Events Leading to Bankruptcy
The Company’s path to Chapter 11 was driven by a combination of industry headwinds, critical operational failures, and a failed sale process that ultimately forced it to wind down operations. Key challenges included rising fuel, labor, and transportation costs, as well as shifting consumer demand patterns in a low-margin industry.
Strategic Review and Failed Marketing Process
- Beginning in mid-2024, the Company engaged advisors, including Houlihan Lokey, to pursue strategic alternatives. Houlihan conducted a marketing process for all or a portion of the Company’s assets, contacting 63 potentially interested parties.
- In October 2024, the Company received four indications of interest ranging from $175 million to $225 million for a subset of its distribution centers.
- However, following subsequent negative operational events, two bidders withdrew and the remaining two revised their offers downward in January 2025 to $42 million and $125 million, respectively. The Company deemed these bids unactionable as they were materially below the assets' liquidation value.
- Efforts to secure new third-party liquidity were also unsuccessful.
Critical Operational Failures
- Loss of Major Customer: In December 2024, the Company’s largest customer, Sprouts Farmers Market, communicated its intent to migrate to full self-distribution, eliminating a critical revenue stream.
- Credit Rating Downgrade: On Jan. 27, 2025, industry credit rating agency SEAFAX downgraded the Company to “Cautionary” status. This had an immediate negative impact, causing a substantial number of vendors and customers to place the Company on hold.
- Liquidity Crisis: Following the downgrade, Sprouts began withholding payments for goods previously delivered, ultimately withholding approximately $42 million.

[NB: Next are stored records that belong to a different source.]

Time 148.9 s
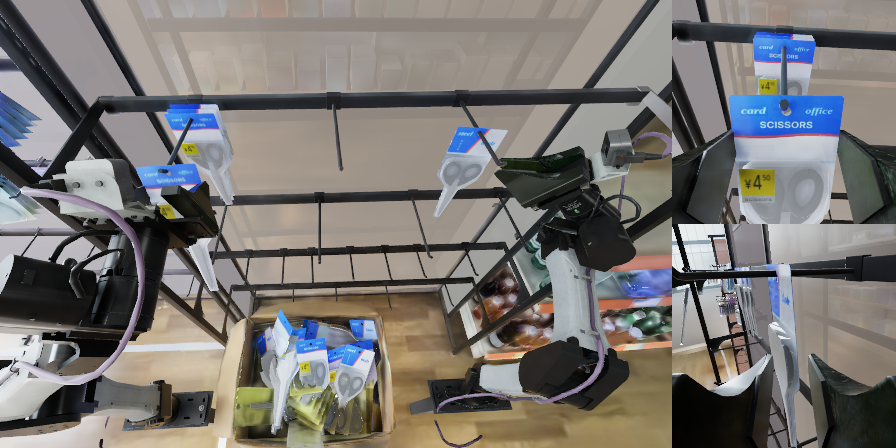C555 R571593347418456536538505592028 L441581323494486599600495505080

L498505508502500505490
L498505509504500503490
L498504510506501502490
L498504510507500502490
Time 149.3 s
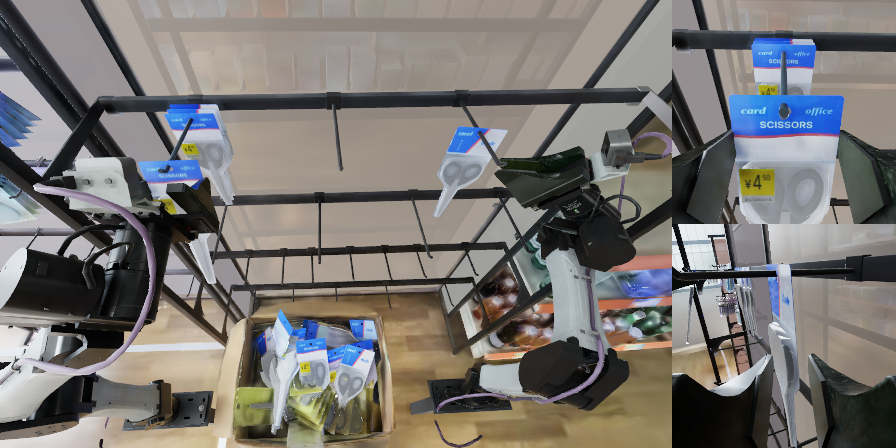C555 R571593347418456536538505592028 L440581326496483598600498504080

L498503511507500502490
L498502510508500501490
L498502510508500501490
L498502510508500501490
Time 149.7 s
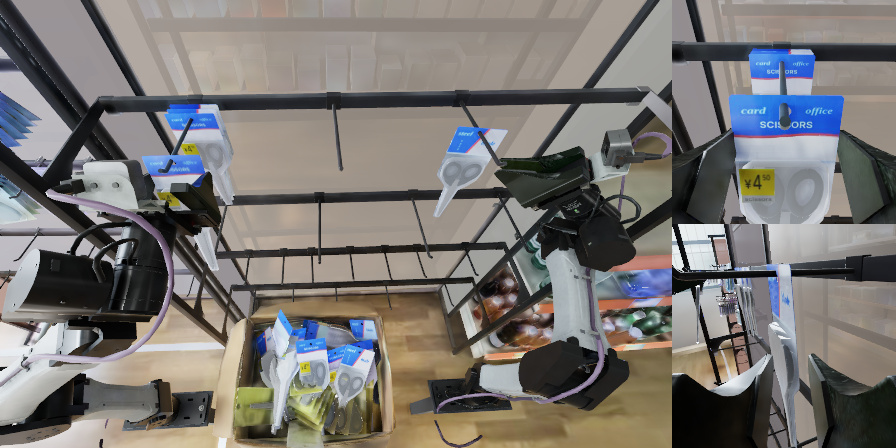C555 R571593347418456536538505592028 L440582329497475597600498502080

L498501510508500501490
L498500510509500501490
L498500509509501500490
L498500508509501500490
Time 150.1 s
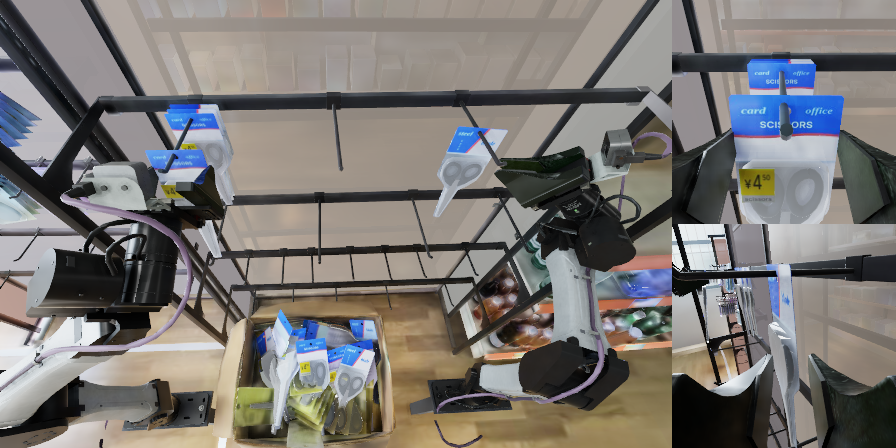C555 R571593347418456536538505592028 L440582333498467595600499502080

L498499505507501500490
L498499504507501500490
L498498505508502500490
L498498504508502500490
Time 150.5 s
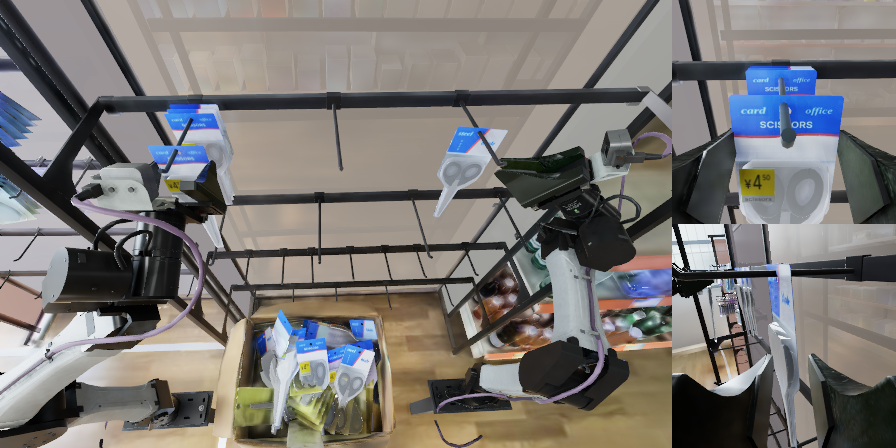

This sudden loss of operating revenue rendered all potential going-concern strategic alternatives unviable.
Orderly Winddown and Chapter 11 Filing
- With its liquidity depleted and sale process failed, the Company made the decision in mid-February 2025 to commence an orderly winddown of its operations.
- On Feb. 18, 2025, the Company issued WARN Act notices to its entire employee base of approximately 1,500 individuals, announcing a full shutdown of operations by April 21, 2025.
- During the winddown, the Company liquidated substantially all of its inventory, recovering approximately $140 million, and sold five of its distribution center operations.
- After facing an involuntary Chapter 7 petition filed by three creditors on April 18, 2025 (which was subsequently stipulated for dismissal), the Company determined that a Chapter 11 filing was the most effective process to maximize the value of its remaining assets—primarily its litigation claims and a Dallas distribution center—and manage claims from thousands of creditors.